At his general audience on August 31st 2011 Pope Benedict XVI spoke on finding God in Art: An EWTN/CNA report stated the following:
Artistic beauty can lead the human heart to God
“Art is capable of making visible our need to go beyond what we see, and it reveals our thirst for infinite beauty, for God,” the Pope said to more than 5,000 pilgrims at his summer residence of Castel Gandolfo, 15 miles south of Rome.
“Dear friends, I invite you to be open to beauty and to allow it to move you to prayer and praise of the Lord.”
The Pope explained how this “path of beauty” can be “an open door on the infinite” and is something experienced by all people, not merely by those who regard themselves as cultured.
He observed that when people stand before a sculpture or painting, read a few verses poetry or even listen to a song, everyone has “experienced deep within us an intimate emotion, a sense of joy.” This sensation, he said, is an interior recognition that says that what is being seen or heard is “not only mere matter,” but “something bigger, something that speaks, capable of touching the heart, of communicating a message; of elevating the soul,” and leading people, ultimately, to God.
Pope Benedict also noted that there are “artistic expressions that are true paths to God, the supreme Beauty,” and that these works can “help nurture our relationship with him in prayer. These are works that are born of faith and express faith.”
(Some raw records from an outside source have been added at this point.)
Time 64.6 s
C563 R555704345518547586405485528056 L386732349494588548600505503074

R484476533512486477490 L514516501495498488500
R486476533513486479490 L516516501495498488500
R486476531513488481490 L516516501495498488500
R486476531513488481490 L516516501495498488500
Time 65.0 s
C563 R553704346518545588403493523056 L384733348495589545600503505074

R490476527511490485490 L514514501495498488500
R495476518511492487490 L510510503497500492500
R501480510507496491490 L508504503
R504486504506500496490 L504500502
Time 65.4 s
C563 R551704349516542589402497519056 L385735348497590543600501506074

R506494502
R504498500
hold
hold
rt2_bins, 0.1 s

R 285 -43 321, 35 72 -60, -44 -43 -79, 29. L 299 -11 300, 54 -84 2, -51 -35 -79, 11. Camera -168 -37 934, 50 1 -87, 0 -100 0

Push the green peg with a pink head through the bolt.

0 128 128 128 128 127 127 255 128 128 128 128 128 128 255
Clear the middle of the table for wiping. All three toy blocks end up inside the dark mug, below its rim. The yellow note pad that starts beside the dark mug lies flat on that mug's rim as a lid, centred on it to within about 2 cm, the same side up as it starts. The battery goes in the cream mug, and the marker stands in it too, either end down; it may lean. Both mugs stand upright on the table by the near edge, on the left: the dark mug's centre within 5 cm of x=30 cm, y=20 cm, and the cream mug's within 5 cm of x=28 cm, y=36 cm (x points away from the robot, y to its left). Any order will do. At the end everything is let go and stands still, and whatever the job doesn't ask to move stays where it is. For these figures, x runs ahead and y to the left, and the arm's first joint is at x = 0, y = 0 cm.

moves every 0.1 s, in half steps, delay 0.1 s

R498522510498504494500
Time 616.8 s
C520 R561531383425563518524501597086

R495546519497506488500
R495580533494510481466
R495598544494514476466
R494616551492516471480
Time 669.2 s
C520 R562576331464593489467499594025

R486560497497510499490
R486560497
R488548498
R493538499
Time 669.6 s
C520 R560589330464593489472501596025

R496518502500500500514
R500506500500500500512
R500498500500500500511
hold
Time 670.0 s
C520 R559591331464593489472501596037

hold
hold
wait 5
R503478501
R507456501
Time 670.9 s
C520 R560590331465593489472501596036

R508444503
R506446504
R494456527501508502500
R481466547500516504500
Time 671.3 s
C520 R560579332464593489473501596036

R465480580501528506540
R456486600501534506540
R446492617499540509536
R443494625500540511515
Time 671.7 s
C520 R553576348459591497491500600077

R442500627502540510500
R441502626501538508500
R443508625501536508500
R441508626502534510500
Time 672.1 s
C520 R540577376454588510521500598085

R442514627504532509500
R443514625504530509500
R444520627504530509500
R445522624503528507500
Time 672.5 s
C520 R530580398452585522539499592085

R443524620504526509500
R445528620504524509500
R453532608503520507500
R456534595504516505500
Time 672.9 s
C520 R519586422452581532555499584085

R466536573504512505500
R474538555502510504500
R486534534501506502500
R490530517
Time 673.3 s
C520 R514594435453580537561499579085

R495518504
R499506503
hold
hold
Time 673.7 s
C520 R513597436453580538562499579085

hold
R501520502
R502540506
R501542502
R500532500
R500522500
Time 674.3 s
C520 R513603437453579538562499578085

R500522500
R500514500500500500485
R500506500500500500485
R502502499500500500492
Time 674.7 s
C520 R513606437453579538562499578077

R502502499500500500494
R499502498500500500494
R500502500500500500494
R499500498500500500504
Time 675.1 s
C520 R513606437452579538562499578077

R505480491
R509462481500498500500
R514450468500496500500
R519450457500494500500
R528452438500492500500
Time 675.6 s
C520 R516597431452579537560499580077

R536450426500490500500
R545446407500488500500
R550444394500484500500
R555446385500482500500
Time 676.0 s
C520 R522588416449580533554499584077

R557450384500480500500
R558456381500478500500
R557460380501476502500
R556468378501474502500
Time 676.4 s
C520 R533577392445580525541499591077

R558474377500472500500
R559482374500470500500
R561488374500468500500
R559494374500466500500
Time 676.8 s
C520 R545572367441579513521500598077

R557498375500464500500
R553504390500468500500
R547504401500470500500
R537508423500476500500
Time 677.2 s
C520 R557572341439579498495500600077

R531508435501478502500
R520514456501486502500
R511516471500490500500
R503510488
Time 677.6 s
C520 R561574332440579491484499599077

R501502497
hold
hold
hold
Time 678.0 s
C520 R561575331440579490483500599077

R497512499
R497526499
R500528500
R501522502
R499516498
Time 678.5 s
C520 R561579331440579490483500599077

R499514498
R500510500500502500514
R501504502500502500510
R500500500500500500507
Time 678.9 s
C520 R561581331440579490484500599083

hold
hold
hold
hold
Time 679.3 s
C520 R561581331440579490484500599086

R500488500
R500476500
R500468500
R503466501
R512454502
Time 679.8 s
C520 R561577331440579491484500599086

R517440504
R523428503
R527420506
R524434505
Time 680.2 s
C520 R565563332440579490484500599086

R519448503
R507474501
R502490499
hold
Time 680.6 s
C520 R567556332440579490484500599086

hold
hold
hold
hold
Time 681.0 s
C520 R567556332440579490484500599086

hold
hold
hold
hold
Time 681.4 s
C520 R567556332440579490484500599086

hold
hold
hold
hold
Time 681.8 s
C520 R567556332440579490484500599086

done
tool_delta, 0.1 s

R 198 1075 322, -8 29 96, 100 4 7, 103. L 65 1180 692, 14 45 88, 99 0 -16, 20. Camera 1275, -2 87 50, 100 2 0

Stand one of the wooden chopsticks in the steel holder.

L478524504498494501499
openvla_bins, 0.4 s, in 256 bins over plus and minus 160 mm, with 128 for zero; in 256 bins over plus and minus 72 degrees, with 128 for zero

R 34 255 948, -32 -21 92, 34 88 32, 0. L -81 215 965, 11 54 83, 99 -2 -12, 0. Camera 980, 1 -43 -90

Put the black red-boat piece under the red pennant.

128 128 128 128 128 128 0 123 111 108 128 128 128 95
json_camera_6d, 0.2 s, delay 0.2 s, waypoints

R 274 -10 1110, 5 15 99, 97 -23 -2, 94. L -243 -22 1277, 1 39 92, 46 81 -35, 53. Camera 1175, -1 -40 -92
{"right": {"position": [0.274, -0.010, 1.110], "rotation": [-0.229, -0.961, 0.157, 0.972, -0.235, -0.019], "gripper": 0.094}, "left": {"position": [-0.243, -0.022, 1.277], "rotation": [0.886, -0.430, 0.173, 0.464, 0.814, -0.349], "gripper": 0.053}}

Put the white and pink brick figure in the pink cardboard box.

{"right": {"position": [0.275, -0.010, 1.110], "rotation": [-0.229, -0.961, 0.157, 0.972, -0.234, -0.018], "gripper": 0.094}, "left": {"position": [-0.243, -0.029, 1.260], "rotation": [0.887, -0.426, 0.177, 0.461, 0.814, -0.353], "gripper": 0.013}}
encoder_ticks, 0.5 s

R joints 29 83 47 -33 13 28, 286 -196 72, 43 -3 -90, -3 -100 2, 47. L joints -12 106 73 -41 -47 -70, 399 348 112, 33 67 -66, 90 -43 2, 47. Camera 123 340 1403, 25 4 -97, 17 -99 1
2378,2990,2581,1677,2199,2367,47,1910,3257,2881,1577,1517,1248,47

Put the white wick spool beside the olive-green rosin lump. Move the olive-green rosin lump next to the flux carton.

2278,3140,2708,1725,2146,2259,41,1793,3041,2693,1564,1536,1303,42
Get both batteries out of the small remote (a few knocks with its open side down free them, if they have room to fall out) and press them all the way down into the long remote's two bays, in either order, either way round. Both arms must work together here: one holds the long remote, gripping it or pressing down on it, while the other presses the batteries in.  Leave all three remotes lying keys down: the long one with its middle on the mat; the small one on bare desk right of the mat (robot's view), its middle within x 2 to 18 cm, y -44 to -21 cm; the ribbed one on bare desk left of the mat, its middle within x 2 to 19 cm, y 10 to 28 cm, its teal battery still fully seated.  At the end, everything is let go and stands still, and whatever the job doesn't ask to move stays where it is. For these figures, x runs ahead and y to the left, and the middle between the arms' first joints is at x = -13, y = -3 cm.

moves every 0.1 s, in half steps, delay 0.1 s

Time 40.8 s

The Pope also described how various artists themselves had observed the same in their own artwork. He recalled how the 20th-century expressionist artist Marc Chagall, once wrote “that, for centuries, painters have dipped their paintbrush in that colored alphabet that is the Bible.”
This is why form, color and light that are “the fruits of the faith of the artist,” such as painting or frescoes, can “direct our thoughts to God and nourish in us the desire to draw from the source of all beauty,” said the Pope.
One dramatic example Pope Benedict offered was the life of 19th-century French poet and playwright Paul Claudel. An anti-clericalist, he had attended Christmas Mass at the Basilica of Notre Dame in Paris in 1886 “in search of arguments against Christians.” Instead, Claudel was instantly converted to Catholicism by the beauty of the basilica choir as they sang the Magnifcat. The Pope described this moment as the grace of God working in his heart.
Pope Benedict concluded by inviting everybody “to rediscover the importance of this path for prayer, for our living relationship with God,” pointing out that most towns and cities across the world “preserve works of art that express the faith and remind us of our relationship with God.”He said that visiting churches, art galleries and museums “is not only an occasion for cultural enrichment,” but can also be “a moment of grace, an encouragement to strengthen our relationship and our dialogue with the Lord.”
It is “where we can stop and contemplate, in the transition from simple, external reality to a deeper reality, the ray of beauty that strikes us, that almost wounds us in our inner selves and invites us to rise towards God.”